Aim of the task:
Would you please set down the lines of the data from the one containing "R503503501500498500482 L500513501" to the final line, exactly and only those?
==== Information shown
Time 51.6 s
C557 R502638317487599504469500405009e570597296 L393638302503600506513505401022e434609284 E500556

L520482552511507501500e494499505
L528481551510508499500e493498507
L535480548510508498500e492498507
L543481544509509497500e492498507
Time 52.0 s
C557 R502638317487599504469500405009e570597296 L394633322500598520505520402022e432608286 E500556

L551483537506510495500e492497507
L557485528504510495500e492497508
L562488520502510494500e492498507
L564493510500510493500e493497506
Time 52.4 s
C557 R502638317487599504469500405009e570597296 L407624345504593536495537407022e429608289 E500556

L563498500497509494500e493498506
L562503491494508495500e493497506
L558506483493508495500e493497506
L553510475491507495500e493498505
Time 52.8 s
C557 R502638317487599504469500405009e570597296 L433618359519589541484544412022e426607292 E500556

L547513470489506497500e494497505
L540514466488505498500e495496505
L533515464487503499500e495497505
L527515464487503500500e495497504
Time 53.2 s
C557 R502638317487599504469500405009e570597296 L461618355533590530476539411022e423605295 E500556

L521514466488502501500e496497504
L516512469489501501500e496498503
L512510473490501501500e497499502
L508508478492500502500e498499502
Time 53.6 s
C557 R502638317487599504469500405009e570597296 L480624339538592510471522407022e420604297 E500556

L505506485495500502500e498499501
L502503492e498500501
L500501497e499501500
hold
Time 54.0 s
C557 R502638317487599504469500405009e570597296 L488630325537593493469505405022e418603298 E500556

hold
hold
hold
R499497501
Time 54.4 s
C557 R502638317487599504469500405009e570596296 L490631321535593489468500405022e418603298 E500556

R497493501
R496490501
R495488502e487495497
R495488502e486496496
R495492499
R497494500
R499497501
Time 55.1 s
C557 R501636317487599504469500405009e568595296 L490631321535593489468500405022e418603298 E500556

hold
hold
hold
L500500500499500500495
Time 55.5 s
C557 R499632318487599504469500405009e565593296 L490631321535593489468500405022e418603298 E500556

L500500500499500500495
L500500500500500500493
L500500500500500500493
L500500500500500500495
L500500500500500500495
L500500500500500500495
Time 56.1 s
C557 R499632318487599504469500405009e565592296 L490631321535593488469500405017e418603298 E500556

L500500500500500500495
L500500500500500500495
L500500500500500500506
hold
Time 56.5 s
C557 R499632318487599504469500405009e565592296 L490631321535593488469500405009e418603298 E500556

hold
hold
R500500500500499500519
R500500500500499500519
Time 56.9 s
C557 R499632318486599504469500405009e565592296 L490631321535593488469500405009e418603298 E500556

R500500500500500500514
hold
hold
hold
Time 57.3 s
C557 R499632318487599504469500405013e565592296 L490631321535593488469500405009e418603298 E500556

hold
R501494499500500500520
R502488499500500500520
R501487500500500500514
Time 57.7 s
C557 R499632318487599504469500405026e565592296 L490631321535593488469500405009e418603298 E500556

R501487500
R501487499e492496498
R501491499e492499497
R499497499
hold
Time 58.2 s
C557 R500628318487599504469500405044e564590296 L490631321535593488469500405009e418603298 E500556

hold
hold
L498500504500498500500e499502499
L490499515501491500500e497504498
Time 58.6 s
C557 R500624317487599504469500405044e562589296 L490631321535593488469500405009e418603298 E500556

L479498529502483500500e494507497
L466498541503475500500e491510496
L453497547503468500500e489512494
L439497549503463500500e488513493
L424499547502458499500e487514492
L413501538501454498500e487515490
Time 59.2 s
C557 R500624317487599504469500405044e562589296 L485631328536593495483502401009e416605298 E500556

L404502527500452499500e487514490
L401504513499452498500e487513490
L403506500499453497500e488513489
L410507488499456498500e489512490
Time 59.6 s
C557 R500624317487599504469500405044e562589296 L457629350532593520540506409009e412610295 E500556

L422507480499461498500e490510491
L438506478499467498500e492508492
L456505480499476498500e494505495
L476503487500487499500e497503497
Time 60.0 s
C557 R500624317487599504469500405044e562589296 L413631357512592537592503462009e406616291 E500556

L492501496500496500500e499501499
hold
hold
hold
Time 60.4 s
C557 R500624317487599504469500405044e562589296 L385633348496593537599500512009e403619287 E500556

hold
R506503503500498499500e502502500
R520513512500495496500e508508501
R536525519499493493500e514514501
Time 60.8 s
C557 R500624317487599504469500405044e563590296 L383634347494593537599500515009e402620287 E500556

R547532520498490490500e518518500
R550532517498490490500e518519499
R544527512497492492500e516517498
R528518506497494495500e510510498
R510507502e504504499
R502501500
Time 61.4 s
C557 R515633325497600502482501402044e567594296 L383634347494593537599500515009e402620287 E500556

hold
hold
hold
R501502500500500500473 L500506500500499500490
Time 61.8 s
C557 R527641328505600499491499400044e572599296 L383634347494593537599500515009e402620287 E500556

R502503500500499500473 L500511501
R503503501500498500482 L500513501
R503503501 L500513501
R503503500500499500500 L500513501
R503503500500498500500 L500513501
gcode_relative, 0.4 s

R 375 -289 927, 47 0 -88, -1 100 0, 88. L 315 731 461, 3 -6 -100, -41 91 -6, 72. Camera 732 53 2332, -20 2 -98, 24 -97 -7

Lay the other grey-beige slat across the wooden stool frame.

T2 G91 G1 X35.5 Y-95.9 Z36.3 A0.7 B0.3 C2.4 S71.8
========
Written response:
R503503501500498500482 L500513501
R503503501 L500513501
R503503500500499500500 L500513501
R503503500500498500500 L500513501
gcode_relative, 0.4 s

R 375 -289 927, 47 0 -88, -1 100 0, 88. L 315 731 461, 3 -6 -100, -41 91 -6, 72. Camera 732 53 2332, -20 2 -98, 24 -97 -7

Lay the other grey-beige slat across the wooden stool frame.

T2 G91 G1 X35.5 Y-95.9 Z36.3 A0.7 B0.3 C2.4 S71.8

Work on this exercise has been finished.